Okay. That's great. And then on your largest program, Columbia-class, it appears like the entire defense industry is being affected by supply chain and labor and all the rest of it. But this one appears to be on track. What would you say the risk is of Columbia getting delayed going forward from here?

W
William Lynn
executive

Well, I think there are two parts of that question, Rob. One is do the government priorities change, the budgets change. I think the risk of that is extraordinarily low. I think this is the premier program in the budget. It is the submarine-based deterrent is the core of our nuclear deterrent. I think there's no higher priority for the government. So I can't imagine budget priorities would shift in a way that would cause any delays in this program. The other would be, would there be execution issues or technology issues. I think on our part of the program, we had those challenges a few years ago, where we've now delivered the first set, where we're completing the development program. So the likelihood in our portion of the program that we're going to see those kinds of delays is -- it's not -- you haven't completely retired all the risk most of it is now in the past.

M
Michael Dippold
executive

And Rob, I'd just like to point out in addition to what Bill said is this is why we received this multi-boat contract, and that's what's increasing the backlog.
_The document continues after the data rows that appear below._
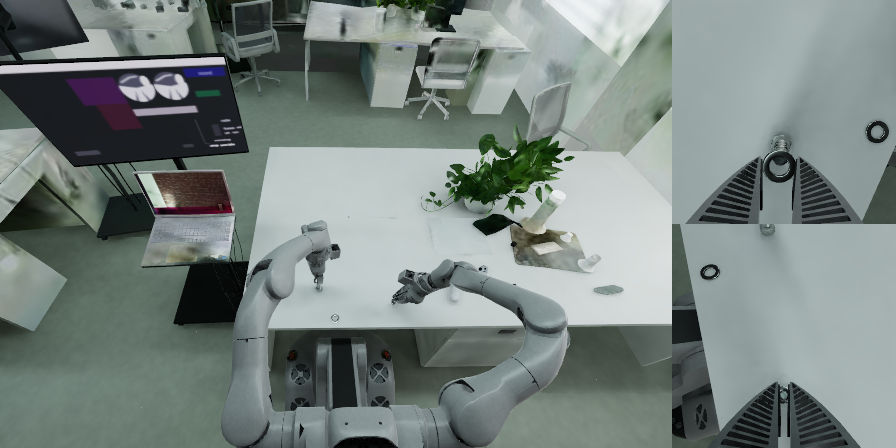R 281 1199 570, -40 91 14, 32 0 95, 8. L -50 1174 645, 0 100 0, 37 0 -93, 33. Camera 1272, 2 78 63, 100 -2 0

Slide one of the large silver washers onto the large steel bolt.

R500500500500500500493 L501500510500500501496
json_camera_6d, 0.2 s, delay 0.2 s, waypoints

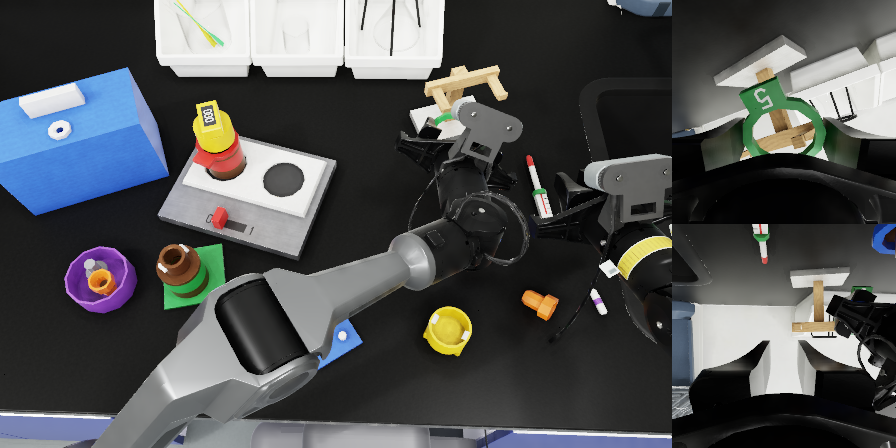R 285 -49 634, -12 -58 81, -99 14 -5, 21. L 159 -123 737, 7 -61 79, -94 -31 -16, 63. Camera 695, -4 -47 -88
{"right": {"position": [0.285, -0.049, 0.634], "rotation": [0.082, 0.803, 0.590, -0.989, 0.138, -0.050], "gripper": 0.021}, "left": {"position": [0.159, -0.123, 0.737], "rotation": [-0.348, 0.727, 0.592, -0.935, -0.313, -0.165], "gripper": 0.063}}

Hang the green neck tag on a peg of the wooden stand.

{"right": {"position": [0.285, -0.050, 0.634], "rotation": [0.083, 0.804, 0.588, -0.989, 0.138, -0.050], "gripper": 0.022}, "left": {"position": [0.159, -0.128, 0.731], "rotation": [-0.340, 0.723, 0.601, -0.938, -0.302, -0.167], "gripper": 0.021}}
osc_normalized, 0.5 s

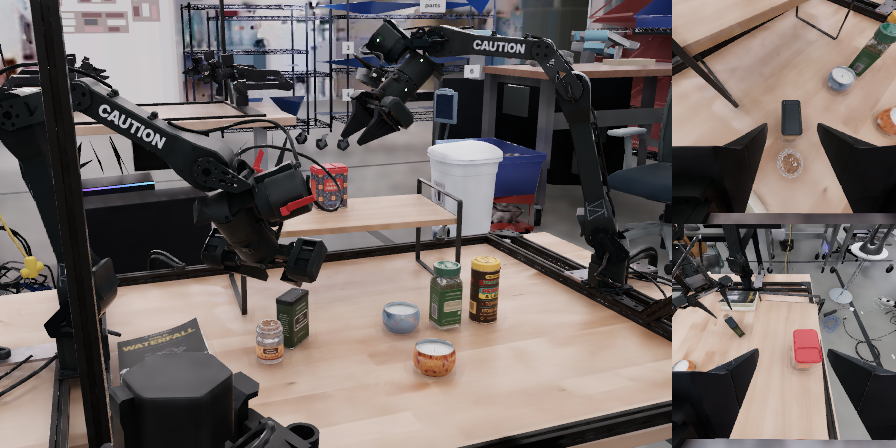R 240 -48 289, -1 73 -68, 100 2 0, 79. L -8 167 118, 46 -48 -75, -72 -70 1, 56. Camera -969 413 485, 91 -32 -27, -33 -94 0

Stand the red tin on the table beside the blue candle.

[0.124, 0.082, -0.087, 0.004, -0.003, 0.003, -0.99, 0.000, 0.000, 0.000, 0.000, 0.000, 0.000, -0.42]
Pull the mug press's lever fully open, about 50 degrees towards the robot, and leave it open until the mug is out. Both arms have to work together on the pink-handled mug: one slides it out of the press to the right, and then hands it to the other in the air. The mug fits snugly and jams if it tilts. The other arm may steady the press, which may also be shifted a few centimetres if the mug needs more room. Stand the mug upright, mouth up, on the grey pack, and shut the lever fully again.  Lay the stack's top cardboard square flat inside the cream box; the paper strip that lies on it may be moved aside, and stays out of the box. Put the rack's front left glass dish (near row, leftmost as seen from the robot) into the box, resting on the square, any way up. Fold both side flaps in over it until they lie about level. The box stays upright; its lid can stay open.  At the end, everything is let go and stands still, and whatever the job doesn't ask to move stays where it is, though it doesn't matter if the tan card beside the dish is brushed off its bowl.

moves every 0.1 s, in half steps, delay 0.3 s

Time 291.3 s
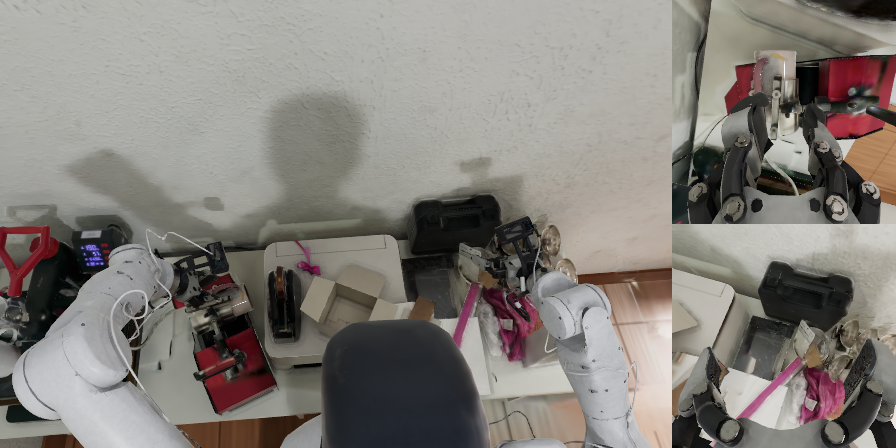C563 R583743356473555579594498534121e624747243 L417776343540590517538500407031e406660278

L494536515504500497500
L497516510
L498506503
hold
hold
That's showing the commitment to this program and making sure that we can execute on time.

R
Robert Stallard
analyst

Yes. And then, Mike, just a final cover for you. I was worn you can give us an idea of what you're expecting on the interest expense in 2023? And also, if you could give us any more detail on the cash flow expectation. That would be great.

M
Michael Dippold
executive

Yes. So from an interest expense standpoint, we did kind of set up a new capital structure when we went public. So that comprises of a $225 million term A loan and a $275 million revolver. From a pricing standpoint, it allows us to have pricing kind of at a pretty favorable rate to sales for plus 150 and 210 basis points. Given our cash linearity, I think the interest would be about the yield similar to what we saw this year, maybe a slight reduction.

Moving over to cash flow. On your second question, Rob. We do expect because of what we saw in terms of the supply chain stabilization and the investments that we made on the balance sheet to be able to return to the 90% conversion of adjusted net earnings. But I'll remind you that, that is kind of excluding the impact of the Section 174 for the tax R&D capitalization, and that will be in the neighborhood of $40 million to $50 million headwind to that conversion number.

Operator

Thank you for your questions. I would now like to turn the call back over to Steve Vather for closing remarks.

S
Steve Vather
executive

Thank you all for your time this morning and your interest in DRS. Of course, if you have follow-up questions, please don't hesitate to call or e-mail me. We look forward to speaking with all of you soon. Have a great day.

Operator

This concludes today's conference call. You may now disconnect. Thank you for your participation. Everyone, have a wonderful day.